I am trying to assign reads to functional categories using SEED and EggNog and used the approach described here, but with the ncbi env_nr instead of the nr database:
To work with a large number of large metagenomic shotgun samples, proceed as follows.
Let us assume that you have just received a hard-disk containing a collection of fastq.gz files, each representing one sample from your study.
Put these files into a directly called 00fastq.
Create a second directory called 10daa. This will contain DAA files generated by DIAMOND.
Create a third directory called 20rma. This will contain MEGAN RMA files.
For each file reads.fastq.gz in your 00fastq directory…
290 hits are found, but they are classified as “not assigned” in MEGAN, so I guess I am doing something wrong.
The commands I use:
diamond makedb --in env_nr.gz -p 10 -d eggnog
diamond blastx --query 00fastq/TestSample.fasta --db eggnog --daa 10daa/reads.daa
daa2rma -i 10daa/reads.daa -o 20rma/reads.rma --acc2eggnog acc2eggnog-Oct2016X.abin
daa-meganizer -i 10daa/reads.daa -a2eggnog acc2eggnog-Oct2016X.abin
Both givethe same result:
Total reads: 290
With hits: 290
Assig. Taxonomy: 0
Assig. EGGNOG: 0
MinSupport set to: 1
10% 20% 30% 40% 50% 60% 70% 80% 90% 100% (0.3s)
Min-supp. changes: 0
10% 20% 100% (0.1s)
Class. Taxonomy: 1
Class. EGGNOG: 1
Am I using a wrong command, or is that a env-nr database problem?
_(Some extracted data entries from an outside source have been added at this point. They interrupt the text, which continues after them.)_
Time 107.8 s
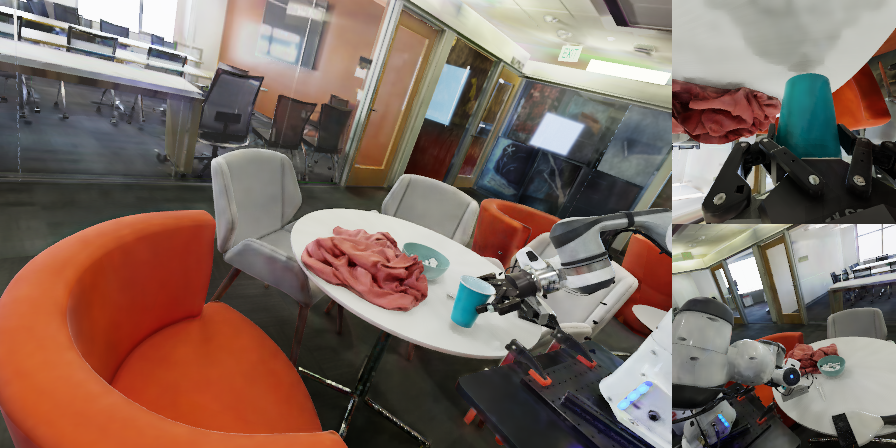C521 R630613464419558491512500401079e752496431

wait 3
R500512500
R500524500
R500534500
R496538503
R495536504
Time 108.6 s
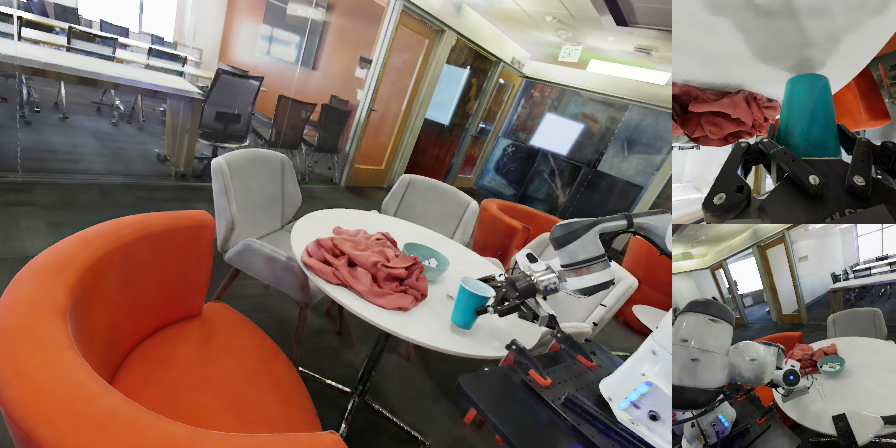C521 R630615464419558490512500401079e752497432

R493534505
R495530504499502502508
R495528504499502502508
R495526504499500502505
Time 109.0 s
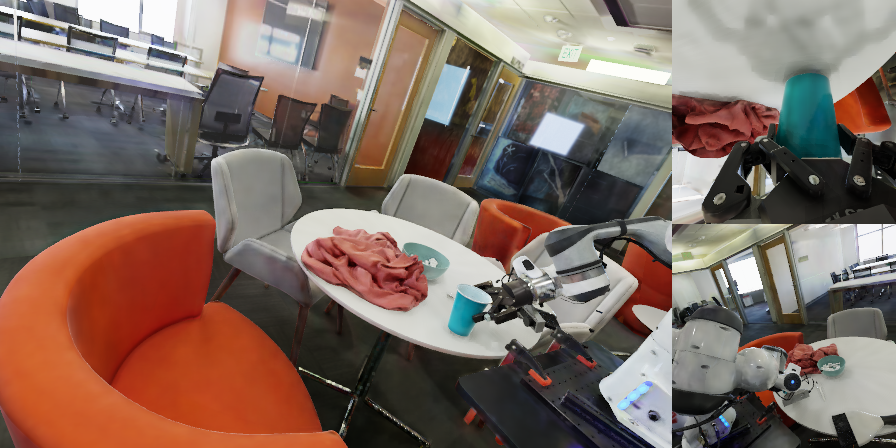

I’ve never used env_nr.gz… What do the entries look like, please send me the first 100 lines and I will determine whether it is a mapping file problem
Hello! Where did you find env_nr.gz? If you download the env_nr database from the BLAST website, it gives you 3 separate env_nr.tar.gz files with a bunch of different format files inside. Diamond needs a single .fa file to makedb, but env_nr doesn’t come like that. Any idea how to use env_nr with diamond? I tried some stuff from here
https://www.uppmax.uu.se/resources/databases/diamond-protein-alignment-databases/ but it doesn’t work. Thanks!
Please post this question on the Diamond GitHub webpage.